The c-kit receptor tyrosine kinase belongs to the PDGF/CSF-1/c-kit receptor subfamily. The kit-ligand, KL, also called steel factor, is synthesized from two alter natively spliced mRNAs as transmembrane proteins that can either be proteolytically cleaved to produce soluble forms of KL or can function as cell-associated molecules. The c-kit receptor kinase and KL are encoded at the white spotting (W) and steel (Sl) loci of the mouse, respectively. Mutations at both the W and the Sl locus cause deficiencies in gametogenesis, melanogenesis and hematopoiesis. The c-kit receptor is expressed in the cellular targets of W and Sl mutations, while KL is expressed in their microenvironment. In melanogenesis, c-kit is expressed in melanoblasts from the time they leave the neural crest and expression continues during embryonic development and in the melanocytes of postnatal animals. In gametogenesis c-kit is expressed in primordial germ cells, in spermatogonia, and in primordial and growing oocytes, implying a role at three distinct stages of gametogenesis.

Many mutant alleles are known at W and Sl loci and their phenotypes vary in the degree of severity in the different cellular targets of the mutations. While many W and Sl alleles severely affect primordial germ cells (PGC), several mild Sl alleles have weak effects on PGCs and exhibit differential male or female sterility. Steel Panda (Slpan) is a KL expression mutation in which KL RNA transcript levels are reduced in most tissues analyzed. In female Slpan/Slpan mice, ovarian follicle development is arrested at the one layered cuboidal stage as a result of reduced KL expression in follicle cells, indicating a role for c-kit in oocyte growth.

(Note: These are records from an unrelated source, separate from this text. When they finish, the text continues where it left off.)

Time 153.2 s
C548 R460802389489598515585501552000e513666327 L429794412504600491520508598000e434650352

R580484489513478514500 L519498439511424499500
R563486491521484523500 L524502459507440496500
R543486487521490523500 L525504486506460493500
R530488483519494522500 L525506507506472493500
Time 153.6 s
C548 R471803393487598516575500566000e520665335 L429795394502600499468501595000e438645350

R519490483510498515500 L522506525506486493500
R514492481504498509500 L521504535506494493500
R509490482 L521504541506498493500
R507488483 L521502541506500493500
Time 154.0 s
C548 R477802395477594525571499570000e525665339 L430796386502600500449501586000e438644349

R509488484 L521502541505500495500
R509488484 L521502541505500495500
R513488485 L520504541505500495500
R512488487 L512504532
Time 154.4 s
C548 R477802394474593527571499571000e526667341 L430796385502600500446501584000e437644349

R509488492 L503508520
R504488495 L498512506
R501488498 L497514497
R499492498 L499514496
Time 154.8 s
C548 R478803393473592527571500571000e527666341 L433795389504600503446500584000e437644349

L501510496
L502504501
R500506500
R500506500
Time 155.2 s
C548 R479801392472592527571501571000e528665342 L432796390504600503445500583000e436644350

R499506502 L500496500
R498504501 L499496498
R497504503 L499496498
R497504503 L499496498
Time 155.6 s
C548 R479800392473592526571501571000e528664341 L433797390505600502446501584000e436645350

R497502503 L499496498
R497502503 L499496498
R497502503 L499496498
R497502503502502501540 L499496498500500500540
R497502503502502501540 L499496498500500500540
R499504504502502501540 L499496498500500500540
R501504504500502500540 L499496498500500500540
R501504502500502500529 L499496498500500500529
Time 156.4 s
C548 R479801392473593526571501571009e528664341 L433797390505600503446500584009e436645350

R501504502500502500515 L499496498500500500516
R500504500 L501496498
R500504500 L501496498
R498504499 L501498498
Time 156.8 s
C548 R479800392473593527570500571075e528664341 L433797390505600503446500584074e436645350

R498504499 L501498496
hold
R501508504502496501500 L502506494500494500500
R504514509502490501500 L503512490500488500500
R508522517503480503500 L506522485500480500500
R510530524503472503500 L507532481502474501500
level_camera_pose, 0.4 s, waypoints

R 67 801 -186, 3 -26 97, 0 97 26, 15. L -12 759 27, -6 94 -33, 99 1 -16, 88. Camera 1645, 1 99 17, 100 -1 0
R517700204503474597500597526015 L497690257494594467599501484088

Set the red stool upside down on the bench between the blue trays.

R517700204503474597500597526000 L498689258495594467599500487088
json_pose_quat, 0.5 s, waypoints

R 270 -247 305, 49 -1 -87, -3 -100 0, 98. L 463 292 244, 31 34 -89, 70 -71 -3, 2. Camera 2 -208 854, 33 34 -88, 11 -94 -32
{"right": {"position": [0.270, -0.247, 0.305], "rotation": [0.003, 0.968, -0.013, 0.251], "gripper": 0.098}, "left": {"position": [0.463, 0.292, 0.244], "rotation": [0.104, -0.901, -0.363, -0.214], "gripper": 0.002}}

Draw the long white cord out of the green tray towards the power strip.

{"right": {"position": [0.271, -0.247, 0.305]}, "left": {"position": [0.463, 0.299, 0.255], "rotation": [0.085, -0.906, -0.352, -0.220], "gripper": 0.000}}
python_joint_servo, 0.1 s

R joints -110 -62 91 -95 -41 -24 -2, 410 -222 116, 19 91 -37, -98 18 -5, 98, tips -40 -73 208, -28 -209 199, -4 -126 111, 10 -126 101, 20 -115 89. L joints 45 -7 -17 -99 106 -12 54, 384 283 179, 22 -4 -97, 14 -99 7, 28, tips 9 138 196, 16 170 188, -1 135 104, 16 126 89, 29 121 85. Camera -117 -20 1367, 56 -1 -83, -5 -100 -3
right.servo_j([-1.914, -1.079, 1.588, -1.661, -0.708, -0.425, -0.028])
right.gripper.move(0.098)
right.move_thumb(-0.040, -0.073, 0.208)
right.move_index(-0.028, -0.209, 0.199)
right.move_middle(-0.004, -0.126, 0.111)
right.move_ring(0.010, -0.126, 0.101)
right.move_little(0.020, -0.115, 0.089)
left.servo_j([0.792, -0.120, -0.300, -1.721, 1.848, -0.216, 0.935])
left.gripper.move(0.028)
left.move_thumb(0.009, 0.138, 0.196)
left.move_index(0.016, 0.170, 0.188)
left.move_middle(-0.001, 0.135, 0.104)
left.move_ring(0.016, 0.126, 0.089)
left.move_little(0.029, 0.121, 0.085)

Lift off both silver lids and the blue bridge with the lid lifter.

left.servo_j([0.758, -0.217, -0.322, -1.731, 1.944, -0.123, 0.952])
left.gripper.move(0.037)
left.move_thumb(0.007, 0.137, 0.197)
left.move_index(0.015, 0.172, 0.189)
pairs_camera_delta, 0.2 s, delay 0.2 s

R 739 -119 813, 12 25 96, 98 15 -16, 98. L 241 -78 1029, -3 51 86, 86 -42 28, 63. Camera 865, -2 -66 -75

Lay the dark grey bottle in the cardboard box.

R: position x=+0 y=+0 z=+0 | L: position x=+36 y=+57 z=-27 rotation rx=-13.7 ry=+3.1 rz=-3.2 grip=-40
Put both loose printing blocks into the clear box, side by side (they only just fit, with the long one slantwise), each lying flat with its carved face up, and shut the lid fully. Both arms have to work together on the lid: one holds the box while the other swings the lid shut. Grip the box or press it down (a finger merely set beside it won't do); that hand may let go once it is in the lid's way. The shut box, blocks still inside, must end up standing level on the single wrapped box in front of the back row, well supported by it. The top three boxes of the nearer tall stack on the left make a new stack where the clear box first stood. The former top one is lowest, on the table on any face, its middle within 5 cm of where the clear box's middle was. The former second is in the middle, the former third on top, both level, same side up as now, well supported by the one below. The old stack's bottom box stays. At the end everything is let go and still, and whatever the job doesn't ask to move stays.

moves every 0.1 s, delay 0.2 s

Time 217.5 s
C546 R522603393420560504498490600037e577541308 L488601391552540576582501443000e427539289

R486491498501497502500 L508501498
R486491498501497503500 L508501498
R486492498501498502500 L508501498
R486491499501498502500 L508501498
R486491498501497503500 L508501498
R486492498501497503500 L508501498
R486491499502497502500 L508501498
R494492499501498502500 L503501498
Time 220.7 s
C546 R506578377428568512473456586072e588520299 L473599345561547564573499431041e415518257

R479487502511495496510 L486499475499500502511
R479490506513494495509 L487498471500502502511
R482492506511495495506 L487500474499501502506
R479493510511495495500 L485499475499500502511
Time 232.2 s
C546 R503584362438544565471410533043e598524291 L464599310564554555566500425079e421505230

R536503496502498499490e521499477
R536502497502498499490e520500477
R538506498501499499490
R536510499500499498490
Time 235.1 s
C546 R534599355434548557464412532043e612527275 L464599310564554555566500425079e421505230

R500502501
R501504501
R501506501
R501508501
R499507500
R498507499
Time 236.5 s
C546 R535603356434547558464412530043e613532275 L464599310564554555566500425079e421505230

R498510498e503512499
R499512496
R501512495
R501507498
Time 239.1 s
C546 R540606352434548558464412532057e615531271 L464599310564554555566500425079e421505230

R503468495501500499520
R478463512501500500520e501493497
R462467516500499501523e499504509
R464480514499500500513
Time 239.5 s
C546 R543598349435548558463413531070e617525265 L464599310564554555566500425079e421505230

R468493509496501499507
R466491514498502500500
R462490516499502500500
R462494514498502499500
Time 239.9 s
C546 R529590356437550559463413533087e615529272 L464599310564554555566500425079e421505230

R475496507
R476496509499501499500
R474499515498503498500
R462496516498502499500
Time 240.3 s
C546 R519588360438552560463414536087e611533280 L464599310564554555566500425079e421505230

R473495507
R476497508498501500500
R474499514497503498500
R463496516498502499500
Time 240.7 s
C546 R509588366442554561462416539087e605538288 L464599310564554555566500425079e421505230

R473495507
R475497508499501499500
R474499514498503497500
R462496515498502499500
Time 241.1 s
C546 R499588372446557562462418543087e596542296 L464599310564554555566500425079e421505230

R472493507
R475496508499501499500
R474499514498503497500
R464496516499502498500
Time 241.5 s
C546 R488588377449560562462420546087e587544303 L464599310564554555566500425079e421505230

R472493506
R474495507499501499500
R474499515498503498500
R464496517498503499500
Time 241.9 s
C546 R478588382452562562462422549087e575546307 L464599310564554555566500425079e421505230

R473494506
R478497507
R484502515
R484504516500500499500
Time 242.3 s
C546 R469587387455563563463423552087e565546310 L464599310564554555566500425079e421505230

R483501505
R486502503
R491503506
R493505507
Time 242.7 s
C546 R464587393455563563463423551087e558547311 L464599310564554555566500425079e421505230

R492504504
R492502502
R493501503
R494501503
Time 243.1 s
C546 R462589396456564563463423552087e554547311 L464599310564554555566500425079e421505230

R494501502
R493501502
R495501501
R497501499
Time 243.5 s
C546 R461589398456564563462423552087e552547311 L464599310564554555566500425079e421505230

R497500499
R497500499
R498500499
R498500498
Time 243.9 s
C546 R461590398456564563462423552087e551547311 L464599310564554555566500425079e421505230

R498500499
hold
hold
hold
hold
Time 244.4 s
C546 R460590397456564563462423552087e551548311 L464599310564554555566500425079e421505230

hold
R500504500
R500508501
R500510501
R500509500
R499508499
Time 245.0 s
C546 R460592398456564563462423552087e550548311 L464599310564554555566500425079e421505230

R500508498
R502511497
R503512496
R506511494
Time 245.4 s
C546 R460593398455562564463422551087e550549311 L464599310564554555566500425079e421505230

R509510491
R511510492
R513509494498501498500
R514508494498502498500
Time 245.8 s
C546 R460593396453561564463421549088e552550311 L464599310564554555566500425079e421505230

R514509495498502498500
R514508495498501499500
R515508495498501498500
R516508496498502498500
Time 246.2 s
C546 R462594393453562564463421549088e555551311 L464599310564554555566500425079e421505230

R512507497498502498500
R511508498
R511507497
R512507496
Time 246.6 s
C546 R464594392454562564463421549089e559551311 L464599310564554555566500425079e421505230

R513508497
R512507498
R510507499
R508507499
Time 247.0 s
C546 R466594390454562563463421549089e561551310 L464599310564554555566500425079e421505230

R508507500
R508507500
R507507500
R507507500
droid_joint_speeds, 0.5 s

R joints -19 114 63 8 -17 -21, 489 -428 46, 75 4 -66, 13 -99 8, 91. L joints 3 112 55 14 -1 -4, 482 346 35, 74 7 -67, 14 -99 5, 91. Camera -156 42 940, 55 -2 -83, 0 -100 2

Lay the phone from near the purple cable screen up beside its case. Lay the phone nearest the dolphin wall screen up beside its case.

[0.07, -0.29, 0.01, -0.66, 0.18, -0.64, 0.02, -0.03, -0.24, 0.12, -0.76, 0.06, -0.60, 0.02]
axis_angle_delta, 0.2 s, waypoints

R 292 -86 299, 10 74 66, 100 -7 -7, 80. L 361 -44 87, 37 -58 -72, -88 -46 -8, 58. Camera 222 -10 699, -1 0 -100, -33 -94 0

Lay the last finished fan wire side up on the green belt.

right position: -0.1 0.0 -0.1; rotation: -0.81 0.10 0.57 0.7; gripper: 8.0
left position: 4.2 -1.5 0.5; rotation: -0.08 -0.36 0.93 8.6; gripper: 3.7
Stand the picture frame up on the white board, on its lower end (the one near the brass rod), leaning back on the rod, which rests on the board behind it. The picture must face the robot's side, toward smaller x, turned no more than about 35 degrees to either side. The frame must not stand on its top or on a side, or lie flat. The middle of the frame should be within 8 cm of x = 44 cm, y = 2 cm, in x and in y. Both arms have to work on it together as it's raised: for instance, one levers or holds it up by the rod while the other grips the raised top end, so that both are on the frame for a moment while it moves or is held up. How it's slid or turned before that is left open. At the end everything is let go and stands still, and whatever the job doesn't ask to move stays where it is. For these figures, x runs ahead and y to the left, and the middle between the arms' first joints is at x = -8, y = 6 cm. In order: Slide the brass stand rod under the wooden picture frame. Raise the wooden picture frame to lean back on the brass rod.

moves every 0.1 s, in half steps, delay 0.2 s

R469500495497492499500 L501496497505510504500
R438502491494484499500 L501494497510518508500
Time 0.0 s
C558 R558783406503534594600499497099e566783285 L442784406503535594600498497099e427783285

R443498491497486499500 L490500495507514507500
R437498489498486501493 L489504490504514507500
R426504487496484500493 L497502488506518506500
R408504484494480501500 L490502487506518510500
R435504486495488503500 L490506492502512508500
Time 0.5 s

Wsh is a c-kit expression mutation, which affects mast cells and melanogenesis. While the mast cell defect results from lack of c-kit expression, the pigmentation deficiency appears to stem from ectopic c-kit receptor expression in the somitic dermatome at the time of migration of melanoblasts from the neural crest to the periphery. It is proposed that the ectopic c-kit expression in Wsh mice affects early melanogenesis in a dominant fashion. The “sash” or white belt of Wsh/+ animals and some other mutant mice is explained by the varying density of melanoblasts along the body axis of wild-type embryos.